Brüssel/Straßburg - Verbraucher und Unternehmen sollen von neuen Regeln auf den Märkten für Strom und Gas profitieren. Nach monatelangem Tauziehen einigten sich Unterhändler der tschechischen EU-Ratspräsidentschaft, des Europa-Parlaments und der EU-Kommission in der Nacht zum Dienstag auf ein Gesetzespaket für den europäischen Energie-Binnenmarkt. Für die Unternehmen wirkt sich dies bei der Übernahme anderer Firmen aus. Die Verbraucher sollen Nutzen aus mehr Wettbewerb ziehen und bekommen bis zum Jahr 2020 neuartige Stromzähler.
Die Zähler sollen den Kunden künftig den aktuellen Verbrauch anzeigen. Die Abnehmer bekämen jeden Monat eine Abrechnung gemäß ihrem Verbrauch; günstigere Nachttarife wären leichter erkennbar.

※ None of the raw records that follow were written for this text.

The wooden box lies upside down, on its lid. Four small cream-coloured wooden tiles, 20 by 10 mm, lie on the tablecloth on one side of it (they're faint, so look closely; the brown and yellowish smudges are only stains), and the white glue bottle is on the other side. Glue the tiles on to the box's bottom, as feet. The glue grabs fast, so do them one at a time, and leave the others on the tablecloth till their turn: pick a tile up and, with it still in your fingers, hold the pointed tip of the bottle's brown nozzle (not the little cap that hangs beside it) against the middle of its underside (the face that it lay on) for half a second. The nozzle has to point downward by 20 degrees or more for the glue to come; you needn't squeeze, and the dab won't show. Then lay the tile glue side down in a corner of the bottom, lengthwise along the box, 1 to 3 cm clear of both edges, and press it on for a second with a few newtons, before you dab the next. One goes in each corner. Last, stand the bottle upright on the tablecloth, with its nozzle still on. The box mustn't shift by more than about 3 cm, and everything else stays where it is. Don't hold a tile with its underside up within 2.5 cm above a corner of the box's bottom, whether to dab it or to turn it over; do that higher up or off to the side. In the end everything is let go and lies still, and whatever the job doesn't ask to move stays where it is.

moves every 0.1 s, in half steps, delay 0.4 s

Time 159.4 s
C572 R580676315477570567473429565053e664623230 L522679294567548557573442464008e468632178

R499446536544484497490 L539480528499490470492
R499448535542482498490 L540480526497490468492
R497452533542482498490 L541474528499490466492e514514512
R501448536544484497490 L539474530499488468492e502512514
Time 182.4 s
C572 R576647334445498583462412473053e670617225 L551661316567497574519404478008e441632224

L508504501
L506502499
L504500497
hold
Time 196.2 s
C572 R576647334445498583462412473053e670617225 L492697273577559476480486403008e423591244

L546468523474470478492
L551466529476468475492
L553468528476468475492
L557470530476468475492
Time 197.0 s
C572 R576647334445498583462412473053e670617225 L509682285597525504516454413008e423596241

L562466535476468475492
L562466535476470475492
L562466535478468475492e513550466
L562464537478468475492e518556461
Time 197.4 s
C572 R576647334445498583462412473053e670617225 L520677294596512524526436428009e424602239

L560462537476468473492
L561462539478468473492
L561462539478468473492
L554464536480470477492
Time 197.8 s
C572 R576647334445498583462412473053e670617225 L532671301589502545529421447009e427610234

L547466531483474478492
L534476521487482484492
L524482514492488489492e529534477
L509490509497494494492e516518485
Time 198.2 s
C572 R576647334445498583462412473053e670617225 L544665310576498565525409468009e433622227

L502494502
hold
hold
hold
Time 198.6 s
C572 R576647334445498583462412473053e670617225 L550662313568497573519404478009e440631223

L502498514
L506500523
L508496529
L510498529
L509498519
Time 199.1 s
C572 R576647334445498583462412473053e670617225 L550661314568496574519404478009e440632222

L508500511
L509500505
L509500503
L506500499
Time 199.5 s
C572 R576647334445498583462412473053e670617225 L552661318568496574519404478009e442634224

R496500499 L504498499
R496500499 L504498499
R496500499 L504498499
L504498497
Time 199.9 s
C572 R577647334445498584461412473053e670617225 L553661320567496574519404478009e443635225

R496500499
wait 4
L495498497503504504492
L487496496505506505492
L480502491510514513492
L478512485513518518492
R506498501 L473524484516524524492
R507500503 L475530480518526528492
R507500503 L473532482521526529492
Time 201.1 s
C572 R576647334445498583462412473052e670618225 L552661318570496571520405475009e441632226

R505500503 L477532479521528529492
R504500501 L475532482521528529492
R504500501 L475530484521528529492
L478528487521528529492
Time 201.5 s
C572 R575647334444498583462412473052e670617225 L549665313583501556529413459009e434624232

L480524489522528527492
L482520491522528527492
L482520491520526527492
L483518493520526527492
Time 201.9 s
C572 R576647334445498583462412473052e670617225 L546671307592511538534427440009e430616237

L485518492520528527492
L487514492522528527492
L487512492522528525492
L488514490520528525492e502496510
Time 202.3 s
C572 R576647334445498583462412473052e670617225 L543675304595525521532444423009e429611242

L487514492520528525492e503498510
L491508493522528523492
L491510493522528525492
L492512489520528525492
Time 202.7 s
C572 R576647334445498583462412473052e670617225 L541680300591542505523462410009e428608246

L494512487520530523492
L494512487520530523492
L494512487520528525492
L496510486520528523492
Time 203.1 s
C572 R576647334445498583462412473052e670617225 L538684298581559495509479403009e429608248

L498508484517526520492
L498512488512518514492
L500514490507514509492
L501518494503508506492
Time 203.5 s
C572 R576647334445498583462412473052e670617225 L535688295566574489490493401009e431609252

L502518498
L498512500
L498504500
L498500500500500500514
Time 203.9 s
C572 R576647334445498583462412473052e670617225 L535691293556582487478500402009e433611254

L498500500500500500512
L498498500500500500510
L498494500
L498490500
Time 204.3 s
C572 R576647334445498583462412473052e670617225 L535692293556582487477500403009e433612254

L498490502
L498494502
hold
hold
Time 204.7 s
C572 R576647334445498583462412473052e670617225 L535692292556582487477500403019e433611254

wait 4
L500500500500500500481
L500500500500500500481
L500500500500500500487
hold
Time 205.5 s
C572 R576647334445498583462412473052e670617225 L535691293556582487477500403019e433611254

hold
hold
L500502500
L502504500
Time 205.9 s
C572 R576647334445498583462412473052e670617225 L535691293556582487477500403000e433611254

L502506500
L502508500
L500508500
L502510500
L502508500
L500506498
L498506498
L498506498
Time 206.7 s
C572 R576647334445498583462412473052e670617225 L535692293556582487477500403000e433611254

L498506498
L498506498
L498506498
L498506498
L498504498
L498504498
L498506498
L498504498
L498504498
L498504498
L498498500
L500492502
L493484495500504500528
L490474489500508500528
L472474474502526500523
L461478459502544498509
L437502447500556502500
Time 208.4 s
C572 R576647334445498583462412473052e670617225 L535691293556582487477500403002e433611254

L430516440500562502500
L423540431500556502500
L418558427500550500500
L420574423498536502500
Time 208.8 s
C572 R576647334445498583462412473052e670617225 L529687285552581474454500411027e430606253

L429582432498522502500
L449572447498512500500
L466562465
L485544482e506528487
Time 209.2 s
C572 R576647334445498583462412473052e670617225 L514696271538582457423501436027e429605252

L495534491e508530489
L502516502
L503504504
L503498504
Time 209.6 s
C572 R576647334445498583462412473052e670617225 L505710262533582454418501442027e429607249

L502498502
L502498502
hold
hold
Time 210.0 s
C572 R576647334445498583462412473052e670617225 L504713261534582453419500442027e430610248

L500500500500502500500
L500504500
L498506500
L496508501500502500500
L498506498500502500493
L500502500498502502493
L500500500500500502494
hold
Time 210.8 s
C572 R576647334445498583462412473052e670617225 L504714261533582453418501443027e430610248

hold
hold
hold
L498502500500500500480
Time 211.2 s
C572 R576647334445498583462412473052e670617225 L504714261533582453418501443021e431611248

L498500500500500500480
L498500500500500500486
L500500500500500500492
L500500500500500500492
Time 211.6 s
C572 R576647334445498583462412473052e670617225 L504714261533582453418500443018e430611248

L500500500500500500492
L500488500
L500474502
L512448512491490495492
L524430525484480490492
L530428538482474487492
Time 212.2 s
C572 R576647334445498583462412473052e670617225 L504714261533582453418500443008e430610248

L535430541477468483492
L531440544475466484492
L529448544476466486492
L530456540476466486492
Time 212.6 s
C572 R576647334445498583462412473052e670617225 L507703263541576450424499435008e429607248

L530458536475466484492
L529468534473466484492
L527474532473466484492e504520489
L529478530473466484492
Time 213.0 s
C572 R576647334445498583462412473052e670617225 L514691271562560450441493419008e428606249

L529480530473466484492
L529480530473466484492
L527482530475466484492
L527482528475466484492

Auch ein Rückfluss von Energie wäre nach Angaben der EU-Kommission auf diese Weise abzurechnen, wenn ein Hauseigentümer beispielsweise mit Solarzellen auf dem Dach eigenen Strom ins Netz einspeist.
Für Verbraucher in der EU soll der Wechsel von einem
Energieanbieter zum anderen leichter werden. Künftig soll ein Wechsel des Gas- oder Stromversorgers gebührenfrei innerhalb von drei Wochen möglich sein. Außerdem sollen die Kunden bei ungenauen Abrechnungen ein Recht auf Entschädigung bekommen. Ein Sprecher vom
Verbraucherzentrale Bundesverband (vzbv) nannte die neue Wechsel-Frist in Berlin eine "Verbesserung, wenn die Anbieter das in der Praxis umsetzen". Nach deutschem Recht soll ein Anbieterwechsel demnach am Ende des auf die
Kündigung folgenden Monats abgeschlossen sein, also durchschnittlich in sechs Wochen. Es komme aber immer noch vor, dass Kunden mehrere Monate lang damit zu tun hätten, sagte der Sprecher.
Laut dem Kompromiss sollen die EU-Mitgliedstaaten zudem Anlaufstellen schaffen, etwa in Form von Ombudsmännern. Diese sollten Verbraucher bei Konflikten mit ihren Energieanbietern beraten, etwa um gerichtliche Auseinandersetzungen zu vermeiden.
Das Gesetzespaket überlässt es den 27 EU-Staaten, ob sie Strom- und Gasanbietern den gleichzeitigen Besitz des Leitungsnetzes erlauben. Das soll unter bestimmten Bedingungen möglich sein. Unter anderem muss dann ein
Netzbetreiber unabhängig von der Muttergesellschaft operieren. Vor allem Deutschland hatte sich gegen eine Zerschlagung der Konzerne gewandt. Die Kommission strebte hingegen eine völlige eigentumsrechtliche Trennung an.
"Die Alternative zur Trennung von Netz und Erzeugung ist ein Erfolg für Deutschland", sagte die Vorsitzende des Industrie- Ausschusses im Europa-Parlament, Angelika Niebler (CSU). Das entscheidende Ziel sei mehr Wettbewerb. "Dahin sind nun verschiedene Wege möglich". Auf konservativer Seite überwiegt im Europa-Parlament die Meinung, dass die Trennung von Erzeugern und Netzen nicht automatisch zu sinkenden Energiepreisen führt.
Unternehmen, die Leitungsnetze besitzen und Energie verkaufen, dürfen den neuen Regeln zufolge in Ländern mit getrennten Systemen keine Netze kaufen. Für Unternehmen aus Drittstaaten bestehen nach Diplomatenangaben die gleichen Vorgaben. Ein Konzern wie das russische Unternehmen Gazprom, der über die Wingas in Kassel bereits Erdgas in Europa verkauft und Leitungen betreibt, dürfte seine Geschäfte in Deutschland deshalb ausbauen, in den Niederlanden mit der dortigen Trennung von Netzbetrieb und Verkauf aber nicht.